USA: IC Insights’ soon-to-be-released March Update to The 2013 McClean Report lists the forecasted 2013 top-25 semiconductor capital spenders with preview of the top-10 spenders listed in Fig. 1.
As shown, there are five companies that are expected to spend at least $3 billion in 2013, the same as in 2012 and 2011. Fig. 1 also shows that although the top-10 capital spenders cut their outlays by 5 percent in 2012, the non-top-10 spenders cut their capital spending by 27 percent last year, illustrating how “top-heavy” the semiconductor capital spending environment has become.
For 2013, the top-10 capital spenders are forecast to increase their spending by 5 percent as compared to 2012, which would be 13 points better than the results expected from the non-top-10 companies (-8 percent).
IC Insights believes that, in the long run, the “other” companies are likely to continue to increase their spending at a slower rate, or decrease their spending at a higher rate, as compared to the top 10 companies as they implement the fabless or “fab-lite” business models for their IC production.
In IC Insights’ opinion, IC manufacturers that are currently spending less than $1 billion a year on capital outlays will find it just about impossible to manufacture using leading-edge digital processing technology. Companies that are in significant trouble in this regard include Taiwanese IC suppliers Nanya, Powerchip, and ProMOS. These three companies combined spent only $276 million in 2012, which is less than 10 percent of the cost of one new leading-edge IC fab.
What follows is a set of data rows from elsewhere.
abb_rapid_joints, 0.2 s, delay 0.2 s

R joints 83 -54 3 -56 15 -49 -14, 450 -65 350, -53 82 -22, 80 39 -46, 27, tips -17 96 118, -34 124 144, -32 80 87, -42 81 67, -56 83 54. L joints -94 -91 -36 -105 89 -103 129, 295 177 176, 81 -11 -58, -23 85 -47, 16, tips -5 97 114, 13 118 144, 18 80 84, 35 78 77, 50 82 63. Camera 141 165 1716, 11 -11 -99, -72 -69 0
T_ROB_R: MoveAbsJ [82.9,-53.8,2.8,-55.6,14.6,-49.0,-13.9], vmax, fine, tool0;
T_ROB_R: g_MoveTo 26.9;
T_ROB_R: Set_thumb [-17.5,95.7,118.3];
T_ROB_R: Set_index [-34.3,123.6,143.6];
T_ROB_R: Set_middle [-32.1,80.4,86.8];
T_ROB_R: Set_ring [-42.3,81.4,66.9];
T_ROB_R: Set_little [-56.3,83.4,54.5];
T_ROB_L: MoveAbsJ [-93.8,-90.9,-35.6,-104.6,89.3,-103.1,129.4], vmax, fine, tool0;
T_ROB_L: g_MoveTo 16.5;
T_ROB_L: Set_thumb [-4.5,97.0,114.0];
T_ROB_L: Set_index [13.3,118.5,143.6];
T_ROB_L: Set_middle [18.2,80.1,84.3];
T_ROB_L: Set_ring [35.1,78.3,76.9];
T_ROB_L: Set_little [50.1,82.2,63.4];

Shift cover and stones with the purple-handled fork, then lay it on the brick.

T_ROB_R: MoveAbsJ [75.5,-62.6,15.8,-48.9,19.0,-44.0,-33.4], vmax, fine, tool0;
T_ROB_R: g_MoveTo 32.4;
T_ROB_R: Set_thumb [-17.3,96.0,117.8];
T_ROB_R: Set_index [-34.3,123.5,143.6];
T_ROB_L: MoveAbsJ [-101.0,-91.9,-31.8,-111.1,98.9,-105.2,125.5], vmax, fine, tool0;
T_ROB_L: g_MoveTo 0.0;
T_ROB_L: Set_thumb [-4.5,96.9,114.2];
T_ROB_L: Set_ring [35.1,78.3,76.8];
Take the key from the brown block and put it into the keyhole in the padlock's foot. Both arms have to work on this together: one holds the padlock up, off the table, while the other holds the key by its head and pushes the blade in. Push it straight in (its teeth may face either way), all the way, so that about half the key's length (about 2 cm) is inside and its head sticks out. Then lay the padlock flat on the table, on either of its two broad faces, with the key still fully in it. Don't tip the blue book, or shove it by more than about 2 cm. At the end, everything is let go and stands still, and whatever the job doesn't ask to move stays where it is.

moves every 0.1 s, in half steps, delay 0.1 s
Some of the most “eye-catching” numbers with regards to the capital spending outlays are the massive amounts of spending expected by Samsung and Intel over the 2010-2013 timeperiod. Over this four-year period, Samsung is forecast to spend $46.9 billion, with about 60 percent of this amount targeting memory production.
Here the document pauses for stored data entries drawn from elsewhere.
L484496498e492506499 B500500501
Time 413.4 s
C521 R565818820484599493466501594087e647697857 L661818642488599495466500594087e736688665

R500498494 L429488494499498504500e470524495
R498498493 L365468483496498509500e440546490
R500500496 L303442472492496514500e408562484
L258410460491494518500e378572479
Intel is forecast to be second to Samsung in total outlays over this timeperiod with an expected $40.0 billion in capital expenditures. These huge levels of spending are enough for each company to construct and equip ten or eleven $4 billion leading-edge 300mm wafer fabs. Notably, the combined spending by Samsung and Intel represented 40 percent of the world’s semiconductor capital outlays in 2012, with this percentage expected to rise to 42 percent of total capital spending in 2013.
Capital spending by nationality
Fig. 2 segments the forecasted 2013 capital spending by company headquarters location with results from eight years earlier in 2005 also shown. In 2013, only the North American suppliers, which are expected to represent 37 percent of worldwide spending (up eight points from eight years earlier), and the South Korean semiconductor companies, which are forecast to represent 26 percent of capital outlays (up 13 points in share from 2005), are expected to hold a larger share of spending in 2013 than they did in 2005.
Since adopting the fab-lite business model, the three major European IC producers are now forecast to represent only about 2 percent of the spending total in 2013 after representing 8 percent of worldwide semiconductor capital spending in 2005. In comparing the forecast for 2013 with the actual results in 2005, declines in capital spending marketshare are expected by the Japanese (15 points), European (six points), and “other” companies (one point).
The sharp loss of share by the Japanese and European companies is primarily due to the movement of many of these producers to the fab-lite manufacturing model. The Taiwanese companies’ flat share is due to a mixture of the second-tier Taiwanese DRAM producers Nanya, Powerchip, and ProMOS keeping their capital expenditures to the bare minimum this year while the Taiwanese foundries TSMC and UMC strive to be aggressive.
The “other” segment includes companies from India, Singapore, China, etc., as well as the major contract assembly and test houses (i.e., OSAT suppliers). Although there have been periodic spikes in the “other” spending over the years, IC Insights believes that in the long-term, the “other” category will represent a flat to slowly shrinking share of total semiconductor industry capital spending.